It was a smash hit and total sellout with an extended run.  We received hateful reviews because of the subject matter, but it was a terrific ensemble piece that is still talked about in Birmingham theater.  Sadly, most of the cast has since died.  I decided to go on to Atlanta where I lucked into my first real acting job, when I snuck into an Equity audition for Man of La Mancha.  I won the role of Sancho Panza.  I was making the outrageous sum of $105 per week and thought I was rich.  We toured Georgia, and there was an especially  memorable performance at the Grand Opera House in Macon.  I followed this play immediately with a production of  The Subject was Roses in Atlanta.  Some of my Birmingham Southern friends suggested I go back and study under Dr. Arnold Powell, before heading out for a professional career in New York and Hollywood.  A friend, George Falkenberry introduced me to Dr. Powell.  I received a scholarship and became one of the star performers at the theater at Birmingham Southern for two years.  This experience laid a wonderful foundation for my professional career.
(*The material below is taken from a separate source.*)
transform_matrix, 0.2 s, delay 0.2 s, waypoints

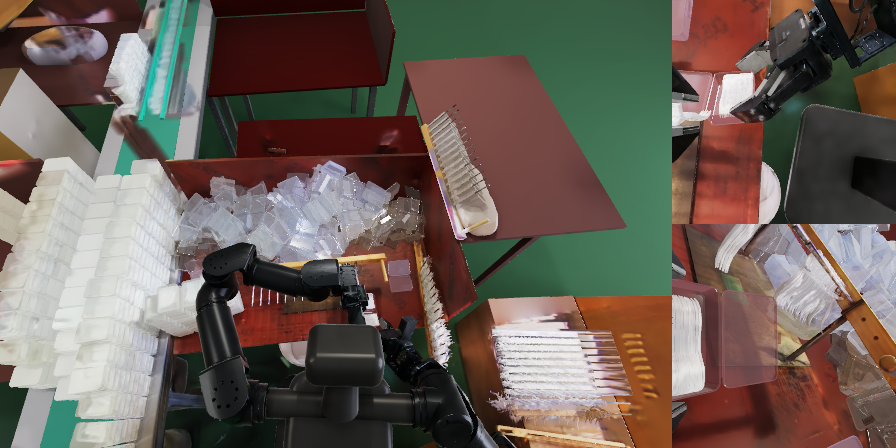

Here are a few pictures from the 20 plays I did at Birmingham Southern before moving to N.Y.C.

In 1976, after saving money working nights as a bartender and days as a waiter at The Magic Pan, I hopped  on a plane for New York with $800 in my pocket.  I moved in with friends from Birmingham Southern at 45 West 68th St., between Columbus and Central Park West.  I worked at Tavern on the Green, cleaned houses and took classes. I was introduced by Southern alumnus Pamela Payton Wright to Tennessee Williams and we became friends.  At the time he was directing Sylvia Sydney (who I would later costar with in Beetlejuice) in a production of Vieux Carré, which was produced at the St. James Theater on Broadway.  I hung around and worked as Production Assistant and learned a lot.  Then one day when the show closed early, I got a postcard from Hollywood, from another Birmingham Southern alumnus, that said, "Palm trees grow and rents are low."

The "Wee Tot" in me became dissatisfied with the cold New York winters and Hollywood became extremely alluring.

 

Tim Burton was in the audience and I was cast as Otho In Beetlejuice.

I landed in Los Angeles with $200 to my name, and checked into the Bryson Hotel which had six white corinthian columns supporting rearing golden lions at the garden entrance.  I talked the recently post op transsexual manager into letting me have a studio room over looking Lafayette Park for $200 (With no deposit!).  I immediately got a job working at Bullocks Wilshire Department Store, an art deco piece, within walking distance since I had no car.  Thus began my 10 year struggle of doing 20 plays for free, until Tim Burton saw me as Gertrude Stein and cast me as Otho in Beetlejuice.